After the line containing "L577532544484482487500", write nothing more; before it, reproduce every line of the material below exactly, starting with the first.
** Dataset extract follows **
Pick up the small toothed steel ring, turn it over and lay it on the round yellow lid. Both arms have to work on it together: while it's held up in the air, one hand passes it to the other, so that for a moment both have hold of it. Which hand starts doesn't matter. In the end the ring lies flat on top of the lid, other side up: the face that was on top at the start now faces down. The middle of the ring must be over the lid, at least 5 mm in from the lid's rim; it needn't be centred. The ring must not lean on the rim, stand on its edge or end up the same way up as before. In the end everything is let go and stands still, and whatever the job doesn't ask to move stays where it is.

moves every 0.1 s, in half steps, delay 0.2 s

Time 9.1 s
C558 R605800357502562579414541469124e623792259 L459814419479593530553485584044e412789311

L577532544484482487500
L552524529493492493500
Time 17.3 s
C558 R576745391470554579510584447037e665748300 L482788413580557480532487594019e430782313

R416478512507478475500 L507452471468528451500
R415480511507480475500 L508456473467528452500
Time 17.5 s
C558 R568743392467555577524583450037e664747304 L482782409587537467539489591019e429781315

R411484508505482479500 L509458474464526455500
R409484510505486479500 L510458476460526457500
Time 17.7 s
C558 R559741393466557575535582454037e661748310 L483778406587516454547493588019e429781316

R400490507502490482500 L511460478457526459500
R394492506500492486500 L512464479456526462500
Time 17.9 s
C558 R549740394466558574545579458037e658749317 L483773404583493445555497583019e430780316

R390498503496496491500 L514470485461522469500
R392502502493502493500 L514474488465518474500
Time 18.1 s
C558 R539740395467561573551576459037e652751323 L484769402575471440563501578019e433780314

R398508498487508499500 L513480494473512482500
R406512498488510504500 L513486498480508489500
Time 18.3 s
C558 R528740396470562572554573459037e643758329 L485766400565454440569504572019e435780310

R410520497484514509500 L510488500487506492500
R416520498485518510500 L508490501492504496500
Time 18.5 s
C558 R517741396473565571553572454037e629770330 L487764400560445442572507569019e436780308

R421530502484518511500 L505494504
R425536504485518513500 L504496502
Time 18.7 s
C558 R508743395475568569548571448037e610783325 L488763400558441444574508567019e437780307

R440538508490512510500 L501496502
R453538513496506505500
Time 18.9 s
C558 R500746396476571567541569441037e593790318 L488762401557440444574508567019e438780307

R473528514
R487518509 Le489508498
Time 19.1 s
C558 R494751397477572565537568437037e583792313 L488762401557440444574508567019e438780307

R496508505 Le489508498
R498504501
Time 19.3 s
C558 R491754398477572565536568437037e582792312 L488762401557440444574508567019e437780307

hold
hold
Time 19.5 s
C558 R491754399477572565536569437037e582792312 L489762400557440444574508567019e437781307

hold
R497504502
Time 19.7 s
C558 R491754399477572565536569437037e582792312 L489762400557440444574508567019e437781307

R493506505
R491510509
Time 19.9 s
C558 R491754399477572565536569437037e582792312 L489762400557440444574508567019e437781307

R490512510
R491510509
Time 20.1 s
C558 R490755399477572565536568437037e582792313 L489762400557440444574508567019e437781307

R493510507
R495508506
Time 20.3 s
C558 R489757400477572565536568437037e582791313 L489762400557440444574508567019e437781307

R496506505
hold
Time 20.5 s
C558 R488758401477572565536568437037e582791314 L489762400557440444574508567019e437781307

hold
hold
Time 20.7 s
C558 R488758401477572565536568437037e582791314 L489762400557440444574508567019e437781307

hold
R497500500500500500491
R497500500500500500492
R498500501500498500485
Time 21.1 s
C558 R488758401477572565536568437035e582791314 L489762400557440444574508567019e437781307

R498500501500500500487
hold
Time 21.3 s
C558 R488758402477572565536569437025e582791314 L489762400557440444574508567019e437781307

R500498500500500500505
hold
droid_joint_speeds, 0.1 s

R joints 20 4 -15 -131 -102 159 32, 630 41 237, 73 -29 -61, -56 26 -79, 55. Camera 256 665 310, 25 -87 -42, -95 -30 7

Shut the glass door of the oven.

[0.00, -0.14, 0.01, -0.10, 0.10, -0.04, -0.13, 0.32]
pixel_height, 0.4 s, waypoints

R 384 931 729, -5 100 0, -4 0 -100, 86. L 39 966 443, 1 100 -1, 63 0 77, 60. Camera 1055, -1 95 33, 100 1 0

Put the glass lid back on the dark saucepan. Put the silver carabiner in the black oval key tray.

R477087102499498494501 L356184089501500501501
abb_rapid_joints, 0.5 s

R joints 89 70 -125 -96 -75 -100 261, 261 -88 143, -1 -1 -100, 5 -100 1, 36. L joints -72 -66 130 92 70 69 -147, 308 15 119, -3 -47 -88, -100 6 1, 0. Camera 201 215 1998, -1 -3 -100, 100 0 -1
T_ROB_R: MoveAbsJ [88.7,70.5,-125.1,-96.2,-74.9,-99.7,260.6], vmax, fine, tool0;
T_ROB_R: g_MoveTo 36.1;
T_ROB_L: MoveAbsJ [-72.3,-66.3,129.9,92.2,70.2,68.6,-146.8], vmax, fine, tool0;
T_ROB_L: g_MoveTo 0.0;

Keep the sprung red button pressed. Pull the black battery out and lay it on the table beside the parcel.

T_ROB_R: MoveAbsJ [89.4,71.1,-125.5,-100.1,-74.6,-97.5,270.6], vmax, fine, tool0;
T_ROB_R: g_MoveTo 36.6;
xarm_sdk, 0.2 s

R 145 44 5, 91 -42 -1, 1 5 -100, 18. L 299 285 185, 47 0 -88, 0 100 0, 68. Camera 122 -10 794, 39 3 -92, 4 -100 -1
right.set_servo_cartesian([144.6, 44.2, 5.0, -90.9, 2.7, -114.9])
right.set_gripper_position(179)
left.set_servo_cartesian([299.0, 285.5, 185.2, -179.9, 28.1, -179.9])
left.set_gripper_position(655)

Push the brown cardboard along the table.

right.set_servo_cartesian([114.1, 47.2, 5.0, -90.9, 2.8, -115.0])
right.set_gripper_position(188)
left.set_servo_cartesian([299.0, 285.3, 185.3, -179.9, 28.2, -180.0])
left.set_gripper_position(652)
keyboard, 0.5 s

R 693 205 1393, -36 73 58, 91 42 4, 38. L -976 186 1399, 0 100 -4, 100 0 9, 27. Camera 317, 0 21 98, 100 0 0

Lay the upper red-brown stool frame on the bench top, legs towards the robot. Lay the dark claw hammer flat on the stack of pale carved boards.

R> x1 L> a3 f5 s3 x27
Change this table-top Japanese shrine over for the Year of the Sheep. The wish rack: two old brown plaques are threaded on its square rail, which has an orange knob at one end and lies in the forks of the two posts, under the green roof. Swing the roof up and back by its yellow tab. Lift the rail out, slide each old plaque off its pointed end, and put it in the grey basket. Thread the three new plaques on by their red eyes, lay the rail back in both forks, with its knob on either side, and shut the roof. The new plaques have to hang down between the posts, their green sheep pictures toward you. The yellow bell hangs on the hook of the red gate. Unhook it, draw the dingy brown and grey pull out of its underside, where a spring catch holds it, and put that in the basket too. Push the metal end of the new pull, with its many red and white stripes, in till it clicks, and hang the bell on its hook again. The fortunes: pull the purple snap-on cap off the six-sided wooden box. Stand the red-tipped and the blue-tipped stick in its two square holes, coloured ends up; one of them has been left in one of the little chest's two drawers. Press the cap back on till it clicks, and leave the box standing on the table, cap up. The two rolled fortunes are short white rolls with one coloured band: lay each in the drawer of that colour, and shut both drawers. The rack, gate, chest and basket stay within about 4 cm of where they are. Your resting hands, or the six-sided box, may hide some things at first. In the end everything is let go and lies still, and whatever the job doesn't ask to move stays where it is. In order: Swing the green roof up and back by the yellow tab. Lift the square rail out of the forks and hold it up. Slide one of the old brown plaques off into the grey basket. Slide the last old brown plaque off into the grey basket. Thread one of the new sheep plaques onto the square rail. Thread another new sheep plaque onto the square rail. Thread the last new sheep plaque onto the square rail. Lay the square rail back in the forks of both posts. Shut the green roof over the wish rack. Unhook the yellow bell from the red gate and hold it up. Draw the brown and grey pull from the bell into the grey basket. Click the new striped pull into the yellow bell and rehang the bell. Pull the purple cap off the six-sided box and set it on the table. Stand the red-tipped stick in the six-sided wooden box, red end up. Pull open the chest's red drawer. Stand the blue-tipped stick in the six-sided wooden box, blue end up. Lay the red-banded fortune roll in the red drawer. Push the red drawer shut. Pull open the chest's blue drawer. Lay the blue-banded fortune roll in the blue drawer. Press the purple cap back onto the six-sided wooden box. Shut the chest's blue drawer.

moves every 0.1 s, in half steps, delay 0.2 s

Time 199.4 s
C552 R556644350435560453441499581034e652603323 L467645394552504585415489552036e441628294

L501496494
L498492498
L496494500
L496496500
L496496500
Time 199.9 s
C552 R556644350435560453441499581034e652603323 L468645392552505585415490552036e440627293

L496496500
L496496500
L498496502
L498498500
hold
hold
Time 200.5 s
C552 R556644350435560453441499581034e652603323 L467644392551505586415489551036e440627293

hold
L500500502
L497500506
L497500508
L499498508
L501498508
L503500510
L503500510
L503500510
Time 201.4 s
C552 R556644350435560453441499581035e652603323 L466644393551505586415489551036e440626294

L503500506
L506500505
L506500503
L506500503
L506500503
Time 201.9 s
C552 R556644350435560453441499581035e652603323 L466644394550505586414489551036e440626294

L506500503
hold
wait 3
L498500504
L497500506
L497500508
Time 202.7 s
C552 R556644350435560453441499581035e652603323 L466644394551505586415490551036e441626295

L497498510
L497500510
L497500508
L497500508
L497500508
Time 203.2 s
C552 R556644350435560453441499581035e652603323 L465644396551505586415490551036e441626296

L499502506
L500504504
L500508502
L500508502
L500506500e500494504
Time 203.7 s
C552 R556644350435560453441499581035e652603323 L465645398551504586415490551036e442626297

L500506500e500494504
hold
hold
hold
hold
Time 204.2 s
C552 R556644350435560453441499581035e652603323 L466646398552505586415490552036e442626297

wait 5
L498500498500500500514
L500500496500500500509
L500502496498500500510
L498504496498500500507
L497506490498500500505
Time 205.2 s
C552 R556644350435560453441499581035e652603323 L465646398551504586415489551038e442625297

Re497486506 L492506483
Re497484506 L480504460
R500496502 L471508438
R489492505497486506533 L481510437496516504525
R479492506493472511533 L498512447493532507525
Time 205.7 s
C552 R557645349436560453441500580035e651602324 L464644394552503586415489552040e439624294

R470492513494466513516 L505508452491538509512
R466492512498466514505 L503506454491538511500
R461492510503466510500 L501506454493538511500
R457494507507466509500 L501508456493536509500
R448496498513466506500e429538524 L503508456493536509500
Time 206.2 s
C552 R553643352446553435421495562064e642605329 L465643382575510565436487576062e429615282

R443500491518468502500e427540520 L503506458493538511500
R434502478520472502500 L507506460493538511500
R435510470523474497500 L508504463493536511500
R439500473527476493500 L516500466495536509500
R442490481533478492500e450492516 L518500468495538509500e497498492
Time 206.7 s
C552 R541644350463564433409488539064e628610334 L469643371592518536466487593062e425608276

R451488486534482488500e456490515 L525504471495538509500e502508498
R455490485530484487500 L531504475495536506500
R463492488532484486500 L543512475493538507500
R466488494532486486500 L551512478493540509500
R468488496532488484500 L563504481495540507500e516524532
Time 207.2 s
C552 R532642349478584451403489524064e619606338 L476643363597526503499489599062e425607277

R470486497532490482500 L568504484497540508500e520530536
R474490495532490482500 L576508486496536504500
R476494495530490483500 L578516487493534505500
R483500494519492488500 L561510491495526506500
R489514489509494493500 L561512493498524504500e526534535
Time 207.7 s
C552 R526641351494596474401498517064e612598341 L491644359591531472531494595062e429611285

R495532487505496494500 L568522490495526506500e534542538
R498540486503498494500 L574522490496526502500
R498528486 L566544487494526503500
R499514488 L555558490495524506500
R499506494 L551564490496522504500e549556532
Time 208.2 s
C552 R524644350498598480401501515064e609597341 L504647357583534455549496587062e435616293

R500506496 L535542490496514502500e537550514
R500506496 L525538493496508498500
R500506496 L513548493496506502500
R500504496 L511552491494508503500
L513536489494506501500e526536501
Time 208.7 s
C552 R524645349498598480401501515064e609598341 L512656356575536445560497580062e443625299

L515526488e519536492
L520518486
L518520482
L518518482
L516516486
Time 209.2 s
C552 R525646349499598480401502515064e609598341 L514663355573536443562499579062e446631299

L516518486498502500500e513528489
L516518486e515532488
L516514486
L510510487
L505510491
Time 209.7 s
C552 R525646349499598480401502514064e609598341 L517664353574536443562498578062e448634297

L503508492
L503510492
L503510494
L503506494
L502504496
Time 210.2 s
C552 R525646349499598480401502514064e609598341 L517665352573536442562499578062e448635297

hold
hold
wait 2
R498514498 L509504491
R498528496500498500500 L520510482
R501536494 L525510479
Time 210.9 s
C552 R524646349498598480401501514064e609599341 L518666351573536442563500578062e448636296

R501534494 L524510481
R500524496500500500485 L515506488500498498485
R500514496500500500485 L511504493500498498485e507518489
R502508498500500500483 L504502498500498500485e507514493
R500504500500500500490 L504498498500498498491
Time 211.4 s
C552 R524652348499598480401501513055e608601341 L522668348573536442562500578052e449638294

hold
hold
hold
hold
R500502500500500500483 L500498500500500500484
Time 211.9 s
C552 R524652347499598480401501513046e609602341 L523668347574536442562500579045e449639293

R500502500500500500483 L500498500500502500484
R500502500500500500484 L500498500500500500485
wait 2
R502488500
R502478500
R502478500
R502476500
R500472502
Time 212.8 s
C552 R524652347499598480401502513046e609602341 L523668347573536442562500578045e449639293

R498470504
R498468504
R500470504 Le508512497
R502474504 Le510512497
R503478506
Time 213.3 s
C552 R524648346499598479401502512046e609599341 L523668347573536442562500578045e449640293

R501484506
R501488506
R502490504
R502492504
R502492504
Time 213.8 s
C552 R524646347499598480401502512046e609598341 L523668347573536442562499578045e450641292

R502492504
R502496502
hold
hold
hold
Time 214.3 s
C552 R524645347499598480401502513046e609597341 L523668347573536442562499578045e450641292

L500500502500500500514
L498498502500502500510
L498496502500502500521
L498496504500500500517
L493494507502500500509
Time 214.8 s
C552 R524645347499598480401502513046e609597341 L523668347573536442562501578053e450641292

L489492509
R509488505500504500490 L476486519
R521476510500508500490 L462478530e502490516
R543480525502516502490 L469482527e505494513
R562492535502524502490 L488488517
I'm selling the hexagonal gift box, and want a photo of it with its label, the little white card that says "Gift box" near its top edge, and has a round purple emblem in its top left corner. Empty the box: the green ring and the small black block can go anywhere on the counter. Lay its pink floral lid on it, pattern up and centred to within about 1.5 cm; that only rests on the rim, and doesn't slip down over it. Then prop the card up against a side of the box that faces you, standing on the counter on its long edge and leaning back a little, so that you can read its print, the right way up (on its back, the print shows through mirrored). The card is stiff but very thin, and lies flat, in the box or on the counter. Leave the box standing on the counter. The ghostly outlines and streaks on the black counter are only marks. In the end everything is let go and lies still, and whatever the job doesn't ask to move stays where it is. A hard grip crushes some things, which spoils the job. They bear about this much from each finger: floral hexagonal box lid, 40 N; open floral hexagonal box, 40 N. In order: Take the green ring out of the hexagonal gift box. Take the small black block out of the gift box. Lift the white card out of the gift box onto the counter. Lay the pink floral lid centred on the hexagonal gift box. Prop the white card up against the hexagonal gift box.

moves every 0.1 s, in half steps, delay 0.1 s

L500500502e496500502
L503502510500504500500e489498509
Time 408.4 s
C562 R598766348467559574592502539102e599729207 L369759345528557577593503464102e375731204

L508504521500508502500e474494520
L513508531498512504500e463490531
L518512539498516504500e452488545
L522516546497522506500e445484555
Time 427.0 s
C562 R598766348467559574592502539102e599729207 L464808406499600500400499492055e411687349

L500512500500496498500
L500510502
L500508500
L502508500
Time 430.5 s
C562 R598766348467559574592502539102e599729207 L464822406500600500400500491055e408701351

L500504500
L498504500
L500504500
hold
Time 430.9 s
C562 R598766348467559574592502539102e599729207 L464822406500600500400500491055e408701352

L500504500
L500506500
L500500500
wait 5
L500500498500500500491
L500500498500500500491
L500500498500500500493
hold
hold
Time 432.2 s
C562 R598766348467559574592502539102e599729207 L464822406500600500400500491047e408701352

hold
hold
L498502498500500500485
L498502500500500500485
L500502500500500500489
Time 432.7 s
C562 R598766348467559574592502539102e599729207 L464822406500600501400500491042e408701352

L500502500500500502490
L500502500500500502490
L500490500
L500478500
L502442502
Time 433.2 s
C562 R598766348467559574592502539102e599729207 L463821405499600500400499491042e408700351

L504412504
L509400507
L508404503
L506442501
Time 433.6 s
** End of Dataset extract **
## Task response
Pick up the small toothed steel ring, turn it over and lay it on the round yellow lid. Both arms have to work on it together: while it's held up in the air, one hand passes it to the other, so that for a moment both have hold of it. Which hand starts doesn't matter. In the end the ring lies flat on top of the lid, other side up: the face that was on top at the start now faces down. The middle of the ring must be over the lid, at least 5 mm in from the lid's rim; it needn't be centred. The ring must not lean on the rim, stand on its edge or end up the same way up as before. In the end everything is let go and stands still, and whatever the job doesn't ask to move stays where it is.

moves every 0.1 s, in half steps, delay 0.2 s

Time 9.1 s
C558 R605800357502562579414541469124e623792259 L459814419479593530553485584044e412789311

L577532544484482487500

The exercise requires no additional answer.